〇:大丈夫ですか?もしこれ良ければ絆創膏と、消毒液

?:すみません、ありがとうございます!

〇:いえいえ!大事じゃなくて良かったですニコッ

?:っ…//すみません失礼します!!

〇:ふぅ、無事そうでよかった

処置が終わった頃にひかるが近づく

前までは「やっぱりカッコイイね!」「流石ダーリン♡」

などと言ってくれていたが、今回は

ひ:今の子、知り合い?

〇:まさか、違うよ。さっき見かけた人

ひ:ふぅん…

ひかるは冷たい目で〇〇を見つめる


〇:(え、怖…俺ひかるになんかした?!)

ひ:ねぇ、〇〇?

〇:..はい?

ひ:チュッ

〇:!?!?

ひ:まだ足りん…もっと…チュッ

〇:ちょっ//ひかるさんどしたん?//

ひ:消毒(ボソッ

〇:え??

ひ:なんもなーいよっ…チュッ

〇:プシュー//

ひ:えへへ、帰ろ??

〇:ひ、ひゃい…//


なんてこともあったのだ

--
〇〇宅到着

週末やバイトがある日に、よくひかるは泊まりに来る

今回は週末だから、2日間は泊まる予定だ

〇:ただいまー

ひ:おじゃましまーす

〇:部活で汗かいたやろうし、お風呂先にどうぞ?

ひ:ありがと、行ってくるね?チュッ

〇:!?..はい…//

ひ:ふふっ


ひかるが風呂に行ったあと、〇〇は1人考えた


やっぱり最近ひかるさんがおかしい

まずはスキンシップが半端じゃない、いや、それ自体はめちゃくちゃ嬉しい。なんならもっとして欲しいくらいだ。
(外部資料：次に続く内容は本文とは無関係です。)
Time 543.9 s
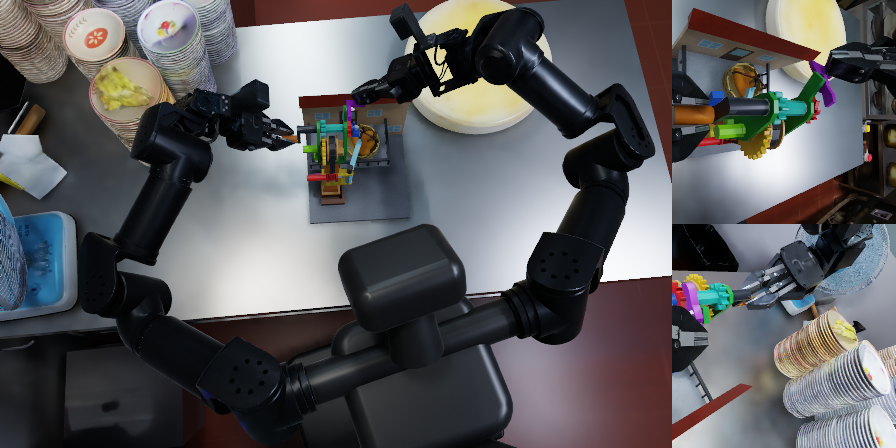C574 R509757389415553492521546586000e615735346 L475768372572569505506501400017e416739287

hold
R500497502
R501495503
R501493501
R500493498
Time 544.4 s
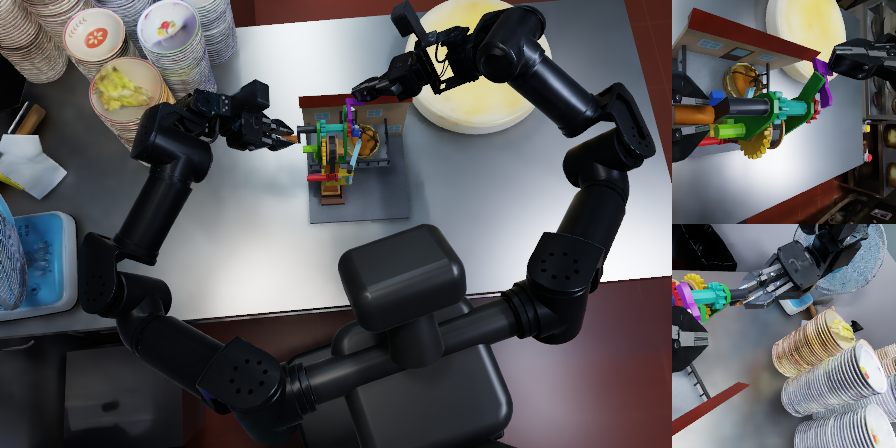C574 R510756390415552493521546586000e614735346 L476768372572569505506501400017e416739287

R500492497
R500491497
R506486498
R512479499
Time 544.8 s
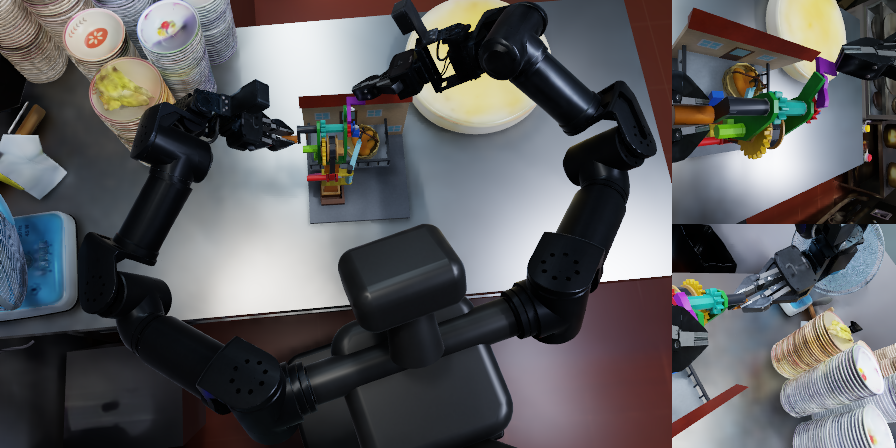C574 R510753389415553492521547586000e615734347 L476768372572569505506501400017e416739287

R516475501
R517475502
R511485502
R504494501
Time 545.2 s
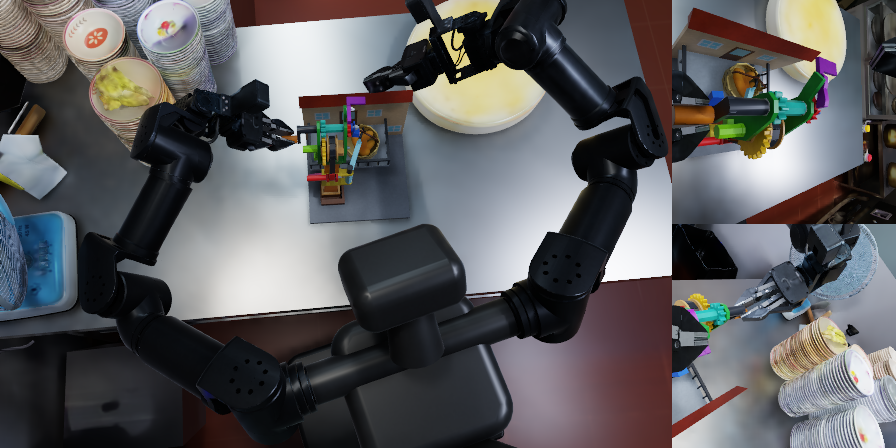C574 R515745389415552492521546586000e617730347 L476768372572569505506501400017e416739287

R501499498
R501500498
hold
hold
問題は、他の女性と話したあとは決まって不機嫌になることだ

前までは話し込みすぎたりした時に少し拗ねるくらいだったが、今では少し会話したり、えぐい時は視線を向けただけでも不機嫌になってしまう

流石に鈍感な俺でも気づく。
けど、それだけ愛されてるってことなんよなぁ

まあ…気にしなくていっか!


大雑把な〇〇は考えることを放棄した


浴槽内にて


ひ:最近、どうしたんやろか私…


ひかる自身も気づいていた
〇〇への愛が止まらないこと。
その影響で、〇〇がひかる以外の女の子と絡むと些細なことでも嫉妬してしまうことを

ひ:前までは全然普通やったんに…

〇〇は浮気なんて絶対にしない。そう言い切れる自信しかない。
だが、彼が少しでも他の子と話すだけで胸がギュッと締め付けられる。
酷い時には、彼を好きになった理由でもある、誰にでも分け隔てない「優しさ」を他の女の子に振る舞う所を見ているだけでも嫌になる始末だ。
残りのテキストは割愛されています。